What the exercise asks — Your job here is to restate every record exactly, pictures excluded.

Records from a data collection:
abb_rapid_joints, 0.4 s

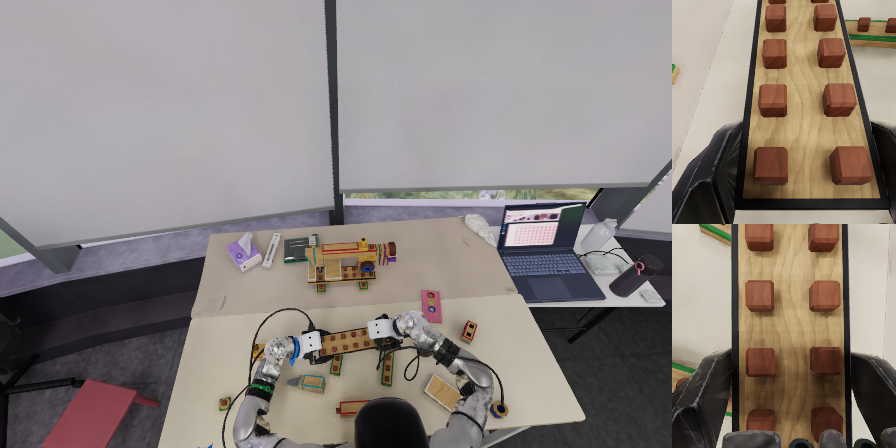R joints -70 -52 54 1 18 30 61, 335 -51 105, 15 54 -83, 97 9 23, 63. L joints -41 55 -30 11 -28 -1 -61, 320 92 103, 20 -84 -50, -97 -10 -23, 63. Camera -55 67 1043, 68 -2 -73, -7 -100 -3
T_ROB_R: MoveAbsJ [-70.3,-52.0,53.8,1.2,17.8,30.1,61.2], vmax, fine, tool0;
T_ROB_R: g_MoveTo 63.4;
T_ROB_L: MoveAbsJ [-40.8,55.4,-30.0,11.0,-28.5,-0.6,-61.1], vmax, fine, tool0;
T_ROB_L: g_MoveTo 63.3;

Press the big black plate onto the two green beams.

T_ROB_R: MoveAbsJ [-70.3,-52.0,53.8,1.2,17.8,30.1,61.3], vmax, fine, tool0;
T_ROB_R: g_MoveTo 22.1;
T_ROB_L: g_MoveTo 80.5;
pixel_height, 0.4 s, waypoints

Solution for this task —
abb_rapid_joints, 0.4 s

R joints -70 -52 54 1 18 30 61, 335 -51 105, 15 54 -83, 97 9 23, 63. L joints -41 55 -30 11 -28 -1 -61, 320 92 103, 20 -84 -50, -97 -10 -23, 63. Camera -55 67 1043, 68 -2 -73, -7 -100 -3
T_ROB_R: MoveAbsJ [-70.3,-52.0,53.8,1.2,17.8,30.1,61.2], vmax, fine, tool0;
T_ROB_R: g_MoveTo 63.4;
T_ROB_L: MoveAbsJ [-40.8,55.4,-30.0,11.0,-28.5,-0.6,-61.1], vmax, fine, tool0;
T_ROB_L: g_MoveTo 63.3;

Press the big black plate onto the two green beams.

T_ROB_R: MoveAbsJ [-70.3,-52.0,53.8,1.2,17.8,30.1,61.3], vmax, fine, tool0;
T_ROB_R: g_MoveTo 22.1;
T_ROB_L: g_MoveTo 80.5;
pixel_height, 0.4 s, waypoints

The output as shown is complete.